Using the Impulse-Momentum Theorem ($\int F dt = \Delta p$): $$ \int F dt = m v_0 – 0 $$ $$ \int_{0}^{t} \frac{l^2 x_0}{2R} B \frac{dB}{dt} dt = m v_0 $$ $$ \frac{l^2 x_0}{2R} \int_{0}^{B} B dB = m v_0 $$ $$ \frac{l^2 x_0}{2R} \left[ \frac{B^2}{2} \right] = m v_0 $$ $$ m v_0 = \frac{B^2 l^2 x_0}{4R} \quad \text{— (Equation 1)} $$

Now the field is constant at $B$, and the jumpers are moving inward with speed $v$. The rate of decrease of the area is $l(2v)$ (since both move inward).

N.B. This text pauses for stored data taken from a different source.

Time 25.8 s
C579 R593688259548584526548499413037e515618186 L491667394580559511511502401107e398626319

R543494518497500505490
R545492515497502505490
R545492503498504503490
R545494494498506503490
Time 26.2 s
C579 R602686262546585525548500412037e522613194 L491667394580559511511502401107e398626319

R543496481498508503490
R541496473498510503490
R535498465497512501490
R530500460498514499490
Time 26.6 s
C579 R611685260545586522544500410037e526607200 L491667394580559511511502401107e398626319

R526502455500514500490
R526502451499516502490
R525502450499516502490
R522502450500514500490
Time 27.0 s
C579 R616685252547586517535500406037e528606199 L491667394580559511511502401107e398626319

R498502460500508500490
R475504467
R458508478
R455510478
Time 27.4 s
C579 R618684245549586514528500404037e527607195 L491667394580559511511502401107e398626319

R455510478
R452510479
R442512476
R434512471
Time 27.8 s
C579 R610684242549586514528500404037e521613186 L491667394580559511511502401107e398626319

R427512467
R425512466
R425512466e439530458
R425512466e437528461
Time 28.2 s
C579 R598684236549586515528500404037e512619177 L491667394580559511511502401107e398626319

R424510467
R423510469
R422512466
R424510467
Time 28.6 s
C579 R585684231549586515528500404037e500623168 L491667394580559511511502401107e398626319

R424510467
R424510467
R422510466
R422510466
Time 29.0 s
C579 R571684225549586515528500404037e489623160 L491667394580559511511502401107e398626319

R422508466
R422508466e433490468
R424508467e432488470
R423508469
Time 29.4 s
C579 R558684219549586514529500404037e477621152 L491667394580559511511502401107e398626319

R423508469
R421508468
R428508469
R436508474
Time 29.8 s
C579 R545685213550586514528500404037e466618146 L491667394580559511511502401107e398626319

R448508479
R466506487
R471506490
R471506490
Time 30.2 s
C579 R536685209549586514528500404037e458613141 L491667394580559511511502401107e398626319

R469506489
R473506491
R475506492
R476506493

The motional EMF is: $$ \varepsilon_{motional} = B l (2v) $$ The current in the loop is: $$ i’ = \frac{\varepsilon_{motional}}{2R} = \frac{2 B l v}{2R} = \frac{B l v}{R} $$ The retarding force on each jumper is: $$ F_{ret} = i’ l B = \frac{B l v}{R} l B = \frac{B^2 l^2 v}{R} $$

This force causes the jumper to decelerate. We apply the Impulse-Momentum theorem again for the entire stopping process (from $v_0$ to $0$): $$ \int F_{ret} dt = \Delta p $$ $$ \int \frac{B^2 l^2}{R} v dt = m(v_0 – 0) $$ $$ \frac{B^2 l^2}{R} \int v dt = m v_0 $$

Here, $\int v dt$ represents the distance traveled by one jumper, let’s call it $y$. $$ \frac{B^2 l^2}{R} y = m v_0 $$

Substitute the value of $m v_0$ from Equation 1 into the stopping equation: $$ \frac{B^2 l^2}{R} y = \frac{B^2 l^2 x_0}{4R} $$ $$ y = \frac{x_0}{4} $$

Each jumper moves inward by a distance $y = x_0/4$. Since there are two jumpers moving towards each other, the total reduction in separation is: $$ \Delta x = 2y = 2 \left( \frac{x_0}{4} \right) = \frac{x_0}{2} $$

The final separation $x_f$ is: $$ x_f = x_0 – \Delta x = x_0 – \frac{x_0}{2} = \frac{x_0}{2} $$